Find Minimum in Rotated Sorted Array(旋转数组的最小数字)

题目描述：

Suppose a sorted array is rotated at some pivot unknown to you beforehand.

(i.e., 0 1 2 4 5 6 7 might become 4 5 6 7 0 1 2).

Find the minimum element.

You may assume no duplicate exists in the array.

　　这道题《剑指offer》上有原题，直接上代码

solution：

int findMin(vector<int>& nums) {
int start = 0;
int end = nums.size() - 1;
while (start < end)
{
if (nums[start] < nums[end])
break;
int mid = start + (end - start) / 2;
if (nums[mid] >= nums[start])
start = mid + 1;
else
end = mid;
}
return nums[start];
}

参考：https://leetcode.com/discuss/13389/compact-and-clean-c-solution

　　上述程序没有考虑数组中存在相同元素这一情况。
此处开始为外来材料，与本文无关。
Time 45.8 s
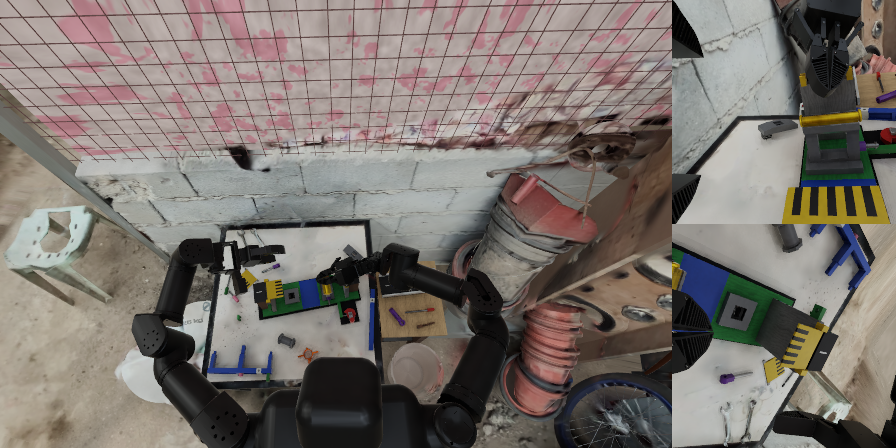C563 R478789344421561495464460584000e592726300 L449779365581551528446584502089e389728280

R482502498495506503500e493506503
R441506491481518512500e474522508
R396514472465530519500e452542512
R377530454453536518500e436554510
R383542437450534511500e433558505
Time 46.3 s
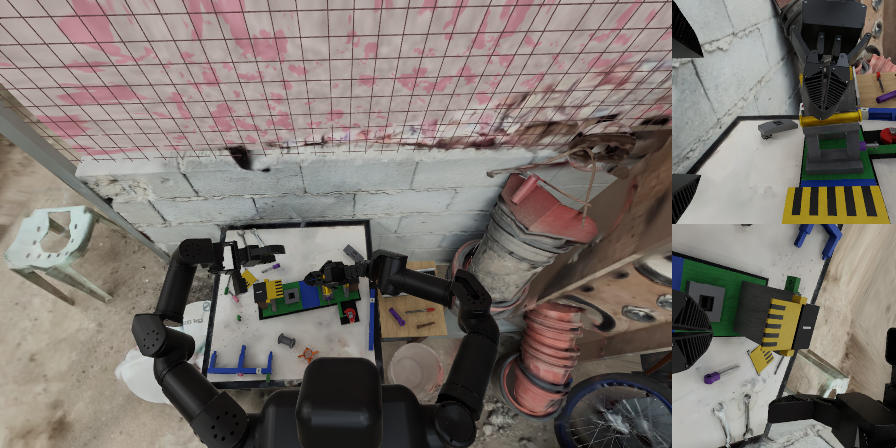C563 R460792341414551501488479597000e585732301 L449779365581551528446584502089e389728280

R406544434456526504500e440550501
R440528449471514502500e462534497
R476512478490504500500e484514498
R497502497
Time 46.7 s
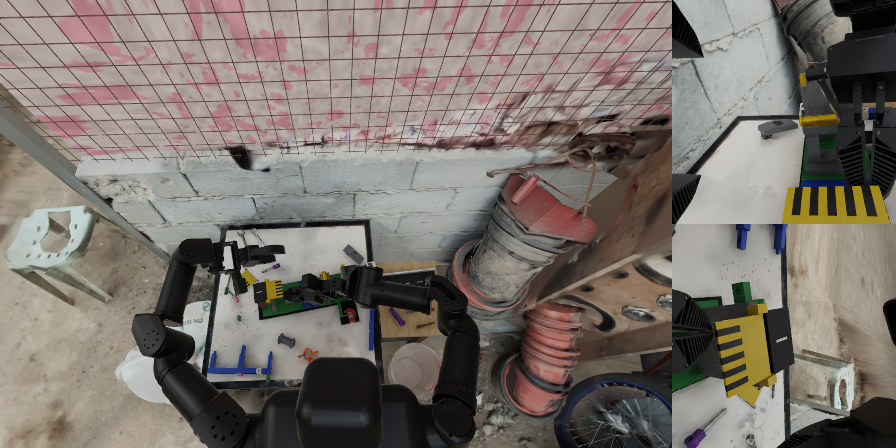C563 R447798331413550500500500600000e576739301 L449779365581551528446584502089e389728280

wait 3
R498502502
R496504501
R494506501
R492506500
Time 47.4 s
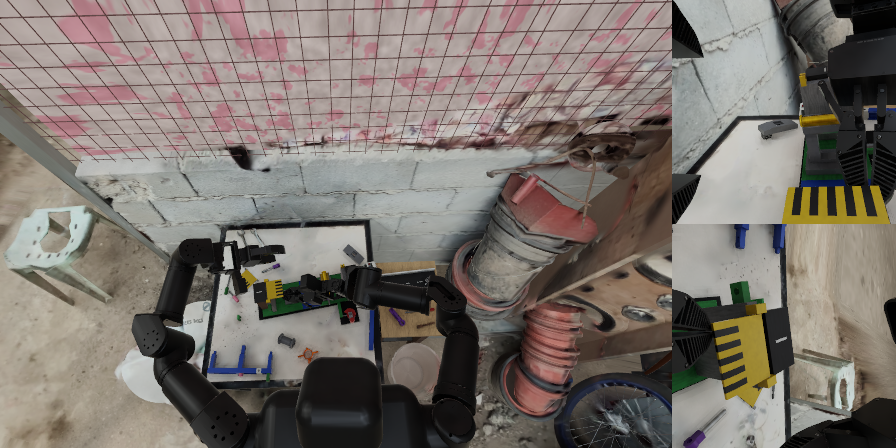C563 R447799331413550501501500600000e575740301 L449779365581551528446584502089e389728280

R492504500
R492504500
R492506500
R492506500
如果考虑的话，代码需要修改。

solution：

int findMin(vector<int>& nums) {
int start = 0;
int end = nums.size() - 1;
while (start < end)
{
if (nums[start] < nums[end])
break;
int mid = start + (end - start) / 2;
if (nums[mid] > nums[end])
start = mid + 1;
else if (nums[mid] < nums[end])
end = mid;
else
{
++start;
--end;
}
}
return nums[start];
}

最后附上一个《剑指offer》上的解法：

int MinInOrder(vector<int> &nums, int start, int end)
{
int min = nums[start];
for (int i = 1; i < nums.size(); ++i)
{
if (nums[i] < min)
min = nums[i];
}
return min;
}

int findMin(vector<int>& nums) {
int start = 0;
int end = nums.size() - 1;
while (start < end)
{
if (nums[start] < nums[end])
break;
int mid = start + (end - start) / 2;

if (nums[mid] == nums[start] && nums[mid] == nums[end])
{
return MinInOrder(nums, start, end);
}
if (nums[mid] >= nums[start])
start = mid + 1;
else
end = mid;
}
return nums[start];
}

PS：

　　《剑指offer》上的解法不一定是最好的！！！